OpenAI’s latest funding round valued the ChatGPT maker at $840bn as Big Tech piled into the $110bn blockbuster round, signaling the AI investment race is alive and well despite recent fears of a valuation bubble.
The private capital raise ranks among the largest on record and comes ahead of the company’s anticipated public offering later this year. According to the company, the round includes a $30bn investment from Japan’s SoftBank, $30bn from chipmaker Nvidia, and $50bn from Amazon. Additional investors are expected to participate as the round progresses.
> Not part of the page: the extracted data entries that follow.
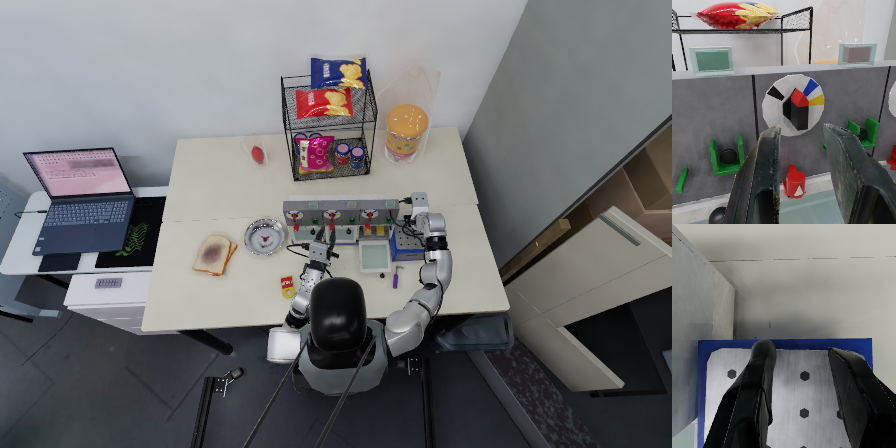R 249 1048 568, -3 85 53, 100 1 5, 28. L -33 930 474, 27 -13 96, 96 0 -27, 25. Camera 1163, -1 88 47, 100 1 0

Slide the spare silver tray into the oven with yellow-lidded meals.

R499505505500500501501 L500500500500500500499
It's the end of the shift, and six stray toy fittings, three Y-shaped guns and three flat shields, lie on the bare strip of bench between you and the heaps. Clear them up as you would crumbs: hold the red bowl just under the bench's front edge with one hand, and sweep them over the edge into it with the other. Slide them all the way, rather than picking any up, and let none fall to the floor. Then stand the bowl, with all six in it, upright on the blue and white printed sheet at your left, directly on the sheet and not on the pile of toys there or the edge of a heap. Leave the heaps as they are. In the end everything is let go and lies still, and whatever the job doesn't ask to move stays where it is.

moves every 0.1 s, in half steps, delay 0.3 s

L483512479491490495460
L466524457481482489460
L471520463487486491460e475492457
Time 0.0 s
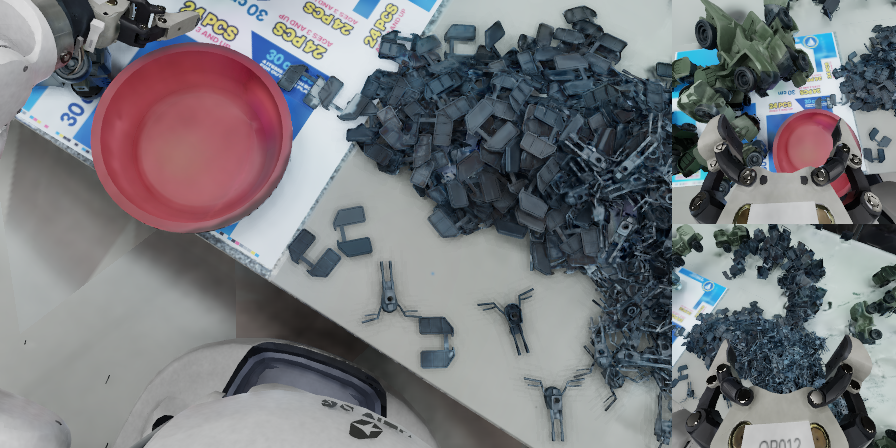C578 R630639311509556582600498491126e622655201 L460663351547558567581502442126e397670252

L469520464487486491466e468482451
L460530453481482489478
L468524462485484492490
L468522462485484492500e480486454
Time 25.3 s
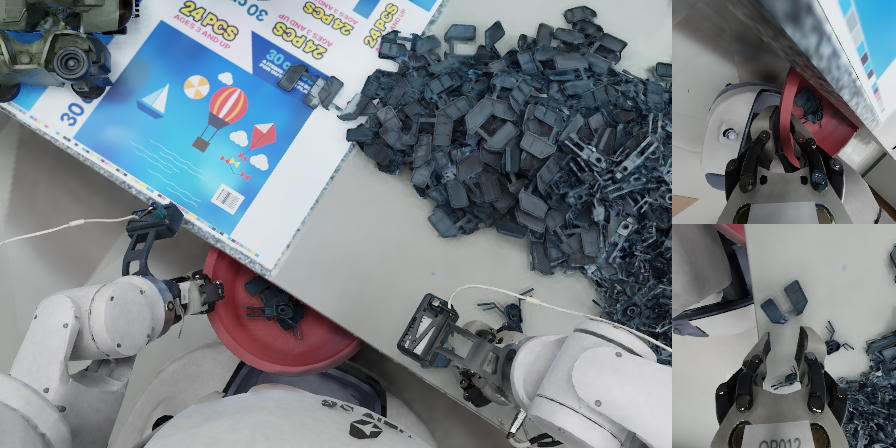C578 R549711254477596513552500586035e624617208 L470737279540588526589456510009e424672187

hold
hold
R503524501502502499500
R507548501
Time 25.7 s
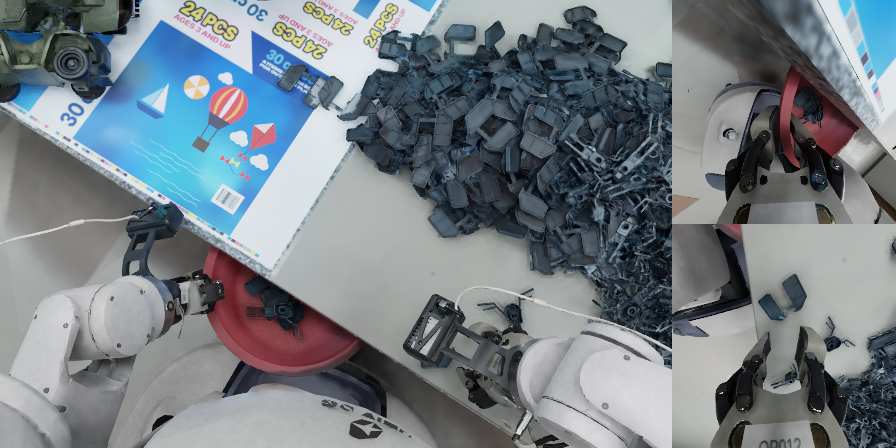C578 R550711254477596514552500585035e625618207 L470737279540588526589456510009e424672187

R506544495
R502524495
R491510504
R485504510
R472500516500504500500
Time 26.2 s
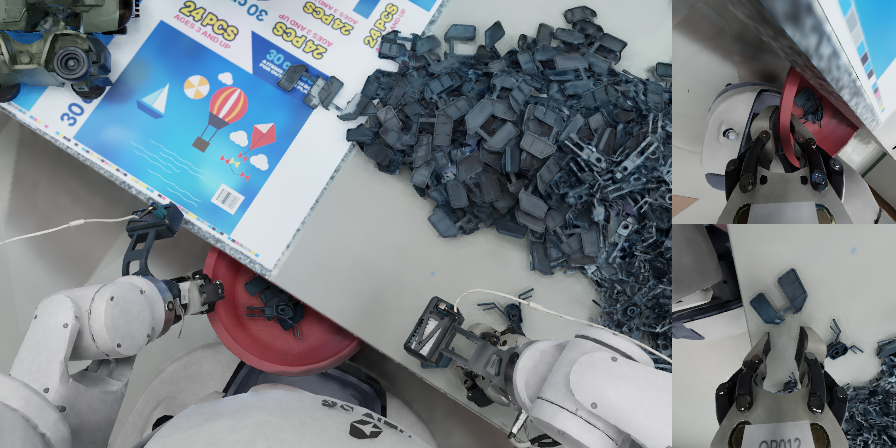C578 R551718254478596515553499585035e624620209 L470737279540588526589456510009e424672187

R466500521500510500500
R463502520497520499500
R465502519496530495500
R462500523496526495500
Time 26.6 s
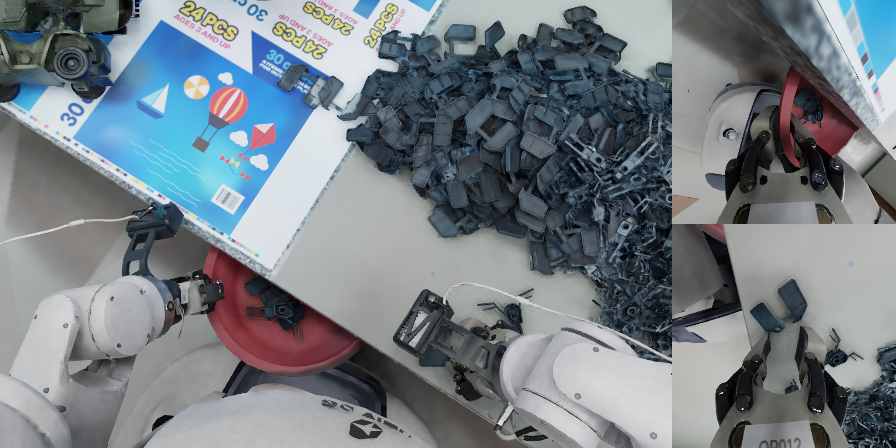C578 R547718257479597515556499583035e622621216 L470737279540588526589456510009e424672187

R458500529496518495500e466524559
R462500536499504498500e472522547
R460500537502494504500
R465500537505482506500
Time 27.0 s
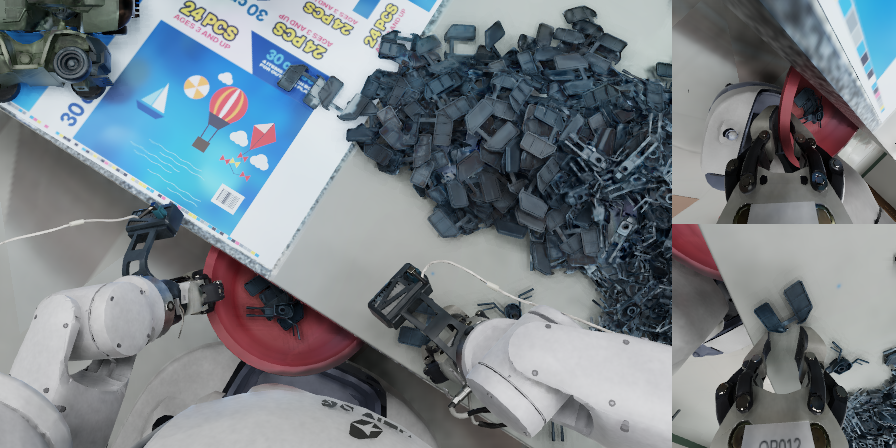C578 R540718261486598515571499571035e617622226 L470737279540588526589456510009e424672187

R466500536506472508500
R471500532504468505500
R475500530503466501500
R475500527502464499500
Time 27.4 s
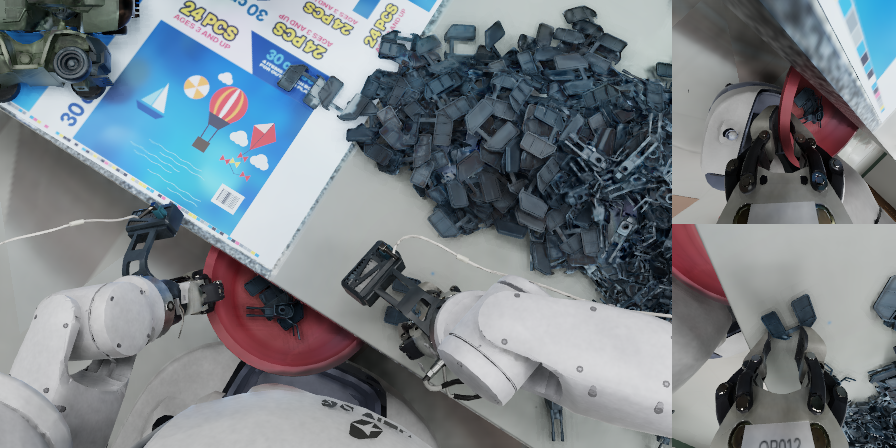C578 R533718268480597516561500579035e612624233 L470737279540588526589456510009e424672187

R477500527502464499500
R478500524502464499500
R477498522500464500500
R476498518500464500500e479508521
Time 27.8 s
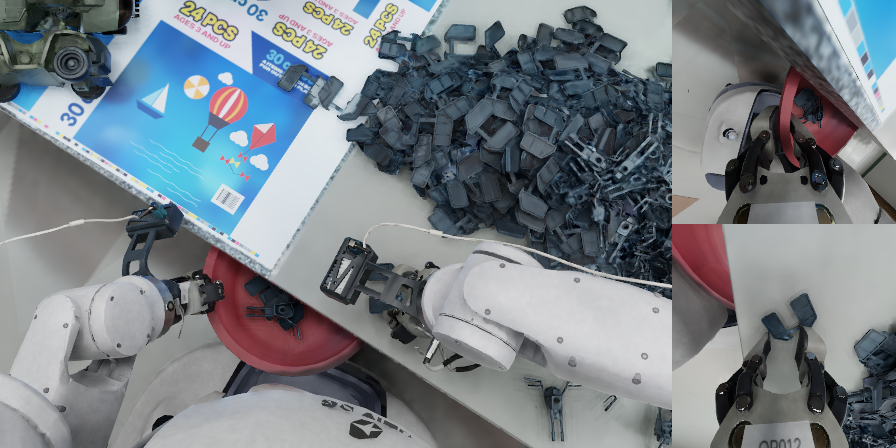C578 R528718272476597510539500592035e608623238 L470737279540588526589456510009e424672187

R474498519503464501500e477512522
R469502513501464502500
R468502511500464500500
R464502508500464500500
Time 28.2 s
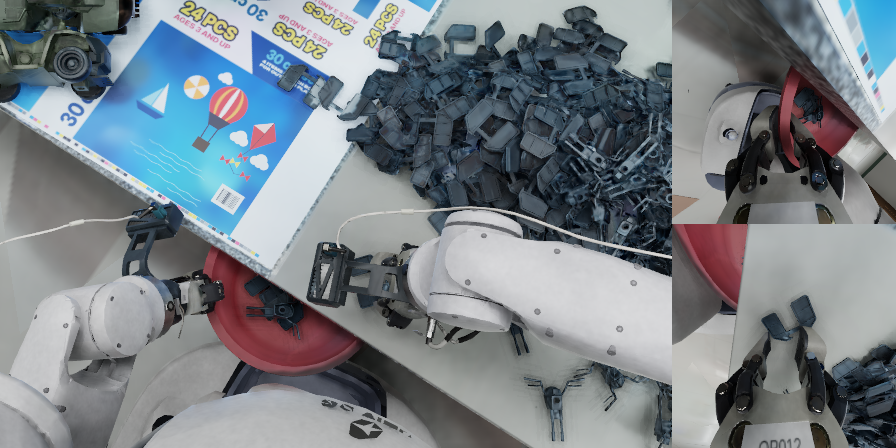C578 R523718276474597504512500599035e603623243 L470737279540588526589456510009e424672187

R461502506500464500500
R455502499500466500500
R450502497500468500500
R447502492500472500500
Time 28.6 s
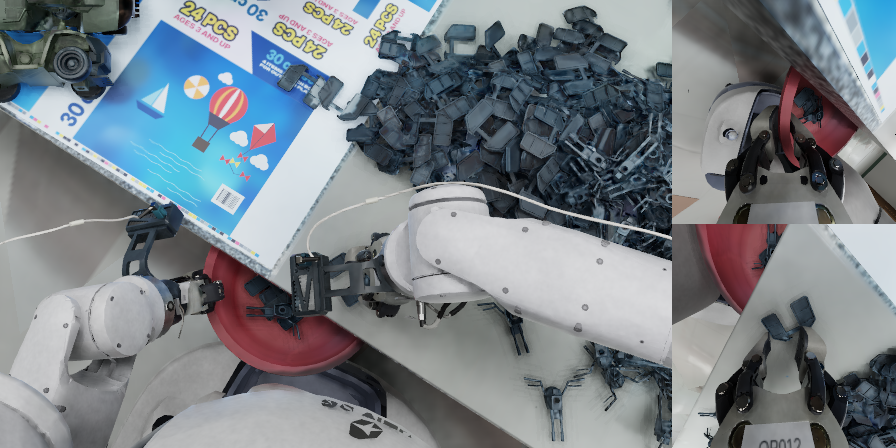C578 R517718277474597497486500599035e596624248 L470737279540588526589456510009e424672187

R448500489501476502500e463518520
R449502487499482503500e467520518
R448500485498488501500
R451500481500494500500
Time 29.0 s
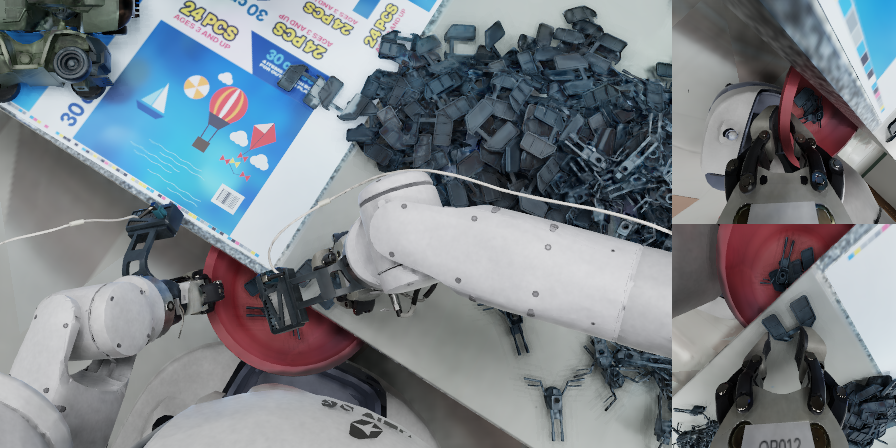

The funding is expected to strengthen OpenAI’s position in an increasingly competitive artificial intelligence market. Rivals such as Anthropic and Google have expanded their offerings in recent months, intensifying pressure on OpenAI to maintain its technological lead.
OpenAI said it plans to deploy Nvidia’s latest Rubin systems, representing five gigawatts of computing capacity, an amount of energy sufficient to power millions of US homes. The company is targeting approximately $600bn in total compute spending through 2030 as it scales its infrastructure.
Nvidia’s investment deepens its financial ties with OpenAI, one of its largest customers. The chipmaker has faced scrutiny from shareholders after announcing it would channel more capital into the AI ecosystem rather than prioritising share buybacks. It was not immediately clear whether Nvidia’s new $30bn commitment replaces or supplements a previously announced plan to invest up to $100bn.
SoftBank said its total investment in OpenAI would rise to $64.6bn, giving it an ownership stake of about 13 per cent.
The funding round also cements a broader partnership with Amazon. Alongside its $50bn investment, OpenAI has agreed to use two gigawatts of computing capacity powered by Amazon’s Trainium AI chips. The companies are expanding an existing cloud agreement, with OpenAI committing to spend an additional $100bn on Amazon Web Services over the next eight years. AWS will serve as the exclusive third-party cloud provider for OpenAI Frontier, the company’s enterprise platform for AI agents.
The expanded partnership does not alter OpenAI’s relationship with Microsoft, which remains the exclusive cloud provider for OpenAI’s APIs through Microsoft Azure.
OpenAI said ChatGPT now serves more than 900 million weekly active users and has surpassed 50 million consumer subscribers. January and February are on track to be the company’s strongest months for subscriber growth, underscoring sustained demand even as technology stocks face volatility in 2026.